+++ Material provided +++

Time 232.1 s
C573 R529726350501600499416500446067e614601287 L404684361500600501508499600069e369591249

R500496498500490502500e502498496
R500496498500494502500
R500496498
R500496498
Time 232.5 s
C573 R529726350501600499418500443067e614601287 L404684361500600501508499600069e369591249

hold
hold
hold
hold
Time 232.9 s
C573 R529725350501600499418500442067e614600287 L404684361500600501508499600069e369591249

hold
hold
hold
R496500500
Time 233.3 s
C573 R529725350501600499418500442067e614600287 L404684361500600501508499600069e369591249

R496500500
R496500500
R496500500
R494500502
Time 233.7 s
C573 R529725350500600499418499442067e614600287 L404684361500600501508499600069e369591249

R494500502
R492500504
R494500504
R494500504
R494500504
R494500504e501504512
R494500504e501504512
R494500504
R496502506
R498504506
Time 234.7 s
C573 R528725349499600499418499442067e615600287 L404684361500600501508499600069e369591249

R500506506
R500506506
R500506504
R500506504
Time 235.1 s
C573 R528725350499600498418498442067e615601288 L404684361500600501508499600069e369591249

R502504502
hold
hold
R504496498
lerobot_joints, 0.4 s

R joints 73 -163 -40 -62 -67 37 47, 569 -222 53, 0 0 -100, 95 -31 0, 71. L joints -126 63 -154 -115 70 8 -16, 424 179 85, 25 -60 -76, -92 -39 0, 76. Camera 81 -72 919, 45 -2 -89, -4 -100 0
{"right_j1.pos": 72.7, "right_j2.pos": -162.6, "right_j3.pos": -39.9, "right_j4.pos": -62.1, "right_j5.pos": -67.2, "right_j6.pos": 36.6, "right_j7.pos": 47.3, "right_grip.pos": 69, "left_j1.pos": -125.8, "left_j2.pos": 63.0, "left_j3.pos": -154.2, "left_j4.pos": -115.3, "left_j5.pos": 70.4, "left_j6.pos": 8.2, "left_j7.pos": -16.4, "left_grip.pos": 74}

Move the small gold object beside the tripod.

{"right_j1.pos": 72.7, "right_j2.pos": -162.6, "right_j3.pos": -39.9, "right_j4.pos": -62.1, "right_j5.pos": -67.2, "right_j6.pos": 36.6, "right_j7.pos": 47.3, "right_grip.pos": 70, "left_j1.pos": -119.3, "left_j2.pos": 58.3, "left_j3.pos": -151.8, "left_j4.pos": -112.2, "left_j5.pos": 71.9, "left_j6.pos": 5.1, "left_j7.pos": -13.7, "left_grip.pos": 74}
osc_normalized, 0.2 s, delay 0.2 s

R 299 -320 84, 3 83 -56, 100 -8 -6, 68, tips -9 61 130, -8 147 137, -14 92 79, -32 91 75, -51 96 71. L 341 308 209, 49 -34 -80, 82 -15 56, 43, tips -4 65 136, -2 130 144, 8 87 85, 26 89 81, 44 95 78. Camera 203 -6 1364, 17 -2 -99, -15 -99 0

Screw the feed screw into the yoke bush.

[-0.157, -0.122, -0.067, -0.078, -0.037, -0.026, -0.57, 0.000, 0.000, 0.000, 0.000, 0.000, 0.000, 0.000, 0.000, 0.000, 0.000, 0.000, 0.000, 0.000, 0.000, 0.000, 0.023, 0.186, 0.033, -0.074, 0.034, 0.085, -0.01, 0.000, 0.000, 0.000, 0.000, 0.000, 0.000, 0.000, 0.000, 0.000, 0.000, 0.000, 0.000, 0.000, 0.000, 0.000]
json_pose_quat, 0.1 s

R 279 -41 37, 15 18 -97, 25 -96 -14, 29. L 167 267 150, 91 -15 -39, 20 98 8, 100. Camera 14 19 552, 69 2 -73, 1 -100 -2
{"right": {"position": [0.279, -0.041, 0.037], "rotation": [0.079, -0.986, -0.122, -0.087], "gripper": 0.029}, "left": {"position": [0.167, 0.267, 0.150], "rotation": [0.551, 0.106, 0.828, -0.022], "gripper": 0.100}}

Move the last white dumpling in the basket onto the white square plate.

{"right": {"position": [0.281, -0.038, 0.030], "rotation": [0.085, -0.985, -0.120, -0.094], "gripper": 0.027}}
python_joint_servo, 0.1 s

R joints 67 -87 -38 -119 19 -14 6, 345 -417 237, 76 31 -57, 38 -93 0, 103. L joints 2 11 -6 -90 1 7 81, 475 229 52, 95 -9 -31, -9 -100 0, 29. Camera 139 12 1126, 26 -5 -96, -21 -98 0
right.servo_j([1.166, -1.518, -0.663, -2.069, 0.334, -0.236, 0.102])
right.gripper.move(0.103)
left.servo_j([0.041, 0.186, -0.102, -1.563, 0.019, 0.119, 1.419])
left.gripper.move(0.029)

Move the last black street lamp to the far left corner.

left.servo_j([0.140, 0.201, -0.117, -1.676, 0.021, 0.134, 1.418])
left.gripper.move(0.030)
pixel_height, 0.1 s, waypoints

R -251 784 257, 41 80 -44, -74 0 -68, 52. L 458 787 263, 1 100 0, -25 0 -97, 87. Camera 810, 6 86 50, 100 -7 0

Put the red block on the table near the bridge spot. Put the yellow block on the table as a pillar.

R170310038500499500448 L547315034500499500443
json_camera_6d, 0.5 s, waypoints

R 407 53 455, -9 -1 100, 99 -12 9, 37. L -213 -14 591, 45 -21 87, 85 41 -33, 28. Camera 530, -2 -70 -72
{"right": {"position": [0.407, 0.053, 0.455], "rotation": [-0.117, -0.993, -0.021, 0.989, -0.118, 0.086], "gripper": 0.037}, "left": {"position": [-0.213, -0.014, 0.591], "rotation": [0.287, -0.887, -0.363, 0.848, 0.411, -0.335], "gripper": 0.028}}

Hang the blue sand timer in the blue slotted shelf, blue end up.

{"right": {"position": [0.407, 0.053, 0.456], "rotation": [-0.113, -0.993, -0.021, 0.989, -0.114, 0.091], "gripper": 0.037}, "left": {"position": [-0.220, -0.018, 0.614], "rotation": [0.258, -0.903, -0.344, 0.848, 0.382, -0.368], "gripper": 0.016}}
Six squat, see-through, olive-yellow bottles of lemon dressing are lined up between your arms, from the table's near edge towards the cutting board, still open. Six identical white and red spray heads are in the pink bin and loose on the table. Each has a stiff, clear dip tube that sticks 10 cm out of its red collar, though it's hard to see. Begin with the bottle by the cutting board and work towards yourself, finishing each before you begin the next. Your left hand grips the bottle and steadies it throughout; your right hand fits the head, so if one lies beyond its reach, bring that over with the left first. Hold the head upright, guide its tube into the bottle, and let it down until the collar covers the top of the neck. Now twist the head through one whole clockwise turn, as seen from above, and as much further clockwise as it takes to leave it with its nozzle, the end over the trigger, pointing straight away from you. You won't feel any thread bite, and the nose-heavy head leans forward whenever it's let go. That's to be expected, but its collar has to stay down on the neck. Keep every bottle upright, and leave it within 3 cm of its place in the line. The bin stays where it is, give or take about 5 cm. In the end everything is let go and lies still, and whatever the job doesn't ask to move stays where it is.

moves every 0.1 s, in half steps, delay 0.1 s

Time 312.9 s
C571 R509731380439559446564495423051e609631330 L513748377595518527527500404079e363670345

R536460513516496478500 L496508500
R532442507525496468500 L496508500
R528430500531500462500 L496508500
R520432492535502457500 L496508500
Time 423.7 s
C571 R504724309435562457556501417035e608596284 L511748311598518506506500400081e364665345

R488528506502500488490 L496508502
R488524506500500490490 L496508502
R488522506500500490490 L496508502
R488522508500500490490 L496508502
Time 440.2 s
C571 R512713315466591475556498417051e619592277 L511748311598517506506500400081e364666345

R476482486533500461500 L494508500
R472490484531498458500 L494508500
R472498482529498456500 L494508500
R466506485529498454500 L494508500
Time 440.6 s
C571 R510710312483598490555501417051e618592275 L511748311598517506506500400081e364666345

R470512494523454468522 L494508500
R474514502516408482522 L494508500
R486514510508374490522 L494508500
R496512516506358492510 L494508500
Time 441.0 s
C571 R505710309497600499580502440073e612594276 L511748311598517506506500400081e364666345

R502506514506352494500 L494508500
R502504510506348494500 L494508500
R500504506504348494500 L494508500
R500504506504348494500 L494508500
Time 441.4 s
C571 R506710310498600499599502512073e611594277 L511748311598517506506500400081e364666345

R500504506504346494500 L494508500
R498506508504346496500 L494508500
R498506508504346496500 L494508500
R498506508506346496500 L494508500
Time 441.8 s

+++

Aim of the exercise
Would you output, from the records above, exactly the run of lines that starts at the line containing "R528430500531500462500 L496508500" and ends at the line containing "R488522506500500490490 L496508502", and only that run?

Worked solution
R528430500531500462500 L496508500
R520432492535502457500 L496508500
Time 423.7 s
C571 R504724309435562457556501417035e608596284 L511748311598518506506500400081e364665345

R488528506502500488490 L496508502
R488524506500500490490 L496508502
R488522506500500490490 L496508502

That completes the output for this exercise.